Credit facilities are not controversial when used for their original purpose: allowing general partners to deploy capital rapidly and efficiently rather than waiting for LPs to respond to capital calls. It is only when these facilities are used for longer periods of time – with a resulting effect on internal rates of return – that they become an issue. “That to me is a massive problem,” said Brady Hyde, former portfolio manager of private equity investments at UPS Group Trust. “We wouldn’t invest with the manager.”
The use of a facility does boost IRR to a certain extent. A model by private equity advisor TorreyCove shows that if a $100 million fund uses 100 percent debt financing for the first two years, and realises $200 million at the end of year six, the credit line offers an IRR boost of 300 basis points and negatively affects MOIC by 0.12 turns, compared with not using any facility. These findings underscore the need for greater transparency, such as reporting net IRR both with and without the credit line.
LPs are divided on the issue.
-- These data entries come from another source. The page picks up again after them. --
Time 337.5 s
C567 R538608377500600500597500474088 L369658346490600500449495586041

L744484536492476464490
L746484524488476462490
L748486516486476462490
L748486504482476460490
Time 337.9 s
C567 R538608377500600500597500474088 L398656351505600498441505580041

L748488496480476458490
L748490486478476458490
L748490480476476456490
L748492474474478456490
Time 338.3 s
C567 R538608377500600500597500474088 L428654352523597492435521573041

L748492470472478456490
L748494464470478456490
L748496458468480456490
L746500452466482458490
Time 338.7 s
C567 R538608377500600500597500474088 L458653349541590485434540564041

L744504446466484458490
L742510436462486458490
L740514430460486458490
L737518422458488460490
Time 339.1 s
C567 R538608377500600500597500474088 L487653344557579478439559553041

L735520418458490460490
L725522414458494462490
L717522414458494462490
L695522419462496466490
Those that favour IRR as a metric – either for the sake of their own personal compensation or for the sake of comparing private equity with other asset classes – are more in favour than those that focus on multiple of invested capital.
The Institutional Limited Partners Association issued a nine-point guidance on the use of these lines in June, which recommends partnership agreements “delineate reasonable thresholds for their use”, including setting a maximum of 180 days outstanding. However, the organisation is said to be in the process of revising these guidelines after industry feedback, so this could change.
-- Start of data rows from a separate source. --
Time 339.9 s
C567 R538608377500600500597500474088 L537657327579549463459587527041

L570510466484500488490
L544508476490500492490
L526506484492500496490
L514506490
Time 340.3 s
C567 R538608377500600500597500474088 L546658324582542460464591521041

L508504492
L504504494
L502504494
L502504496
There are tax consequences for tax-exempt LPs. If a fund purchases an asset with a credit line, the income from it may make a tax-exempt investor taxable. However, there are ways for fund managers to mitigate this.
It’s difficult to get a sense of the scale of their use, but Jeff Johnston, chairman of the Fund Finance Association, tells as that “virtually every one” of the firms in the top 100 of the PEI 300 uses a subscription line.
Subscription lines may put a block on attempted transfers of LP interests – something many LPs may not be aware of until they attempt to implement one. As the security for the facility is the LPs’ uncalled capital commitments, some facilities contain covenants that place limitations on LP transfers.
There are some strategies and asset classes for which subscription lines make more sense. For example, Johnston says the longest, deepest penetration has been in the real estate sector. The use of these lines arguably makes the most sense for secondaries funds, as the nature of the strategy means they could get calls from hundreds of different LP interests they own to fund capital commitments at any moment, one banker told us. As those calls can happen on a near-daily basis, a secondaries fund would have to sit on a large cash reserve, which would drag down returns.
The risk of default is “minute”, one LP told sister publication Private Equity International, based on the credit-worthiness of the limited partners, the size of the facility – typically around a fifth of the total fund size – and repayment term, typically a year.
LPs may be tempted to add leverage to their portfolios. If capital that should have been drawn down is left on investor’s balance sheets, “it means we will be underweight [against] our target and have to make a decision as to where we put that money”, according to Prudential Portfolio Management Group’s alternatives head Michael Howard. “If you redeploy it elsewhere then your programme is levered.”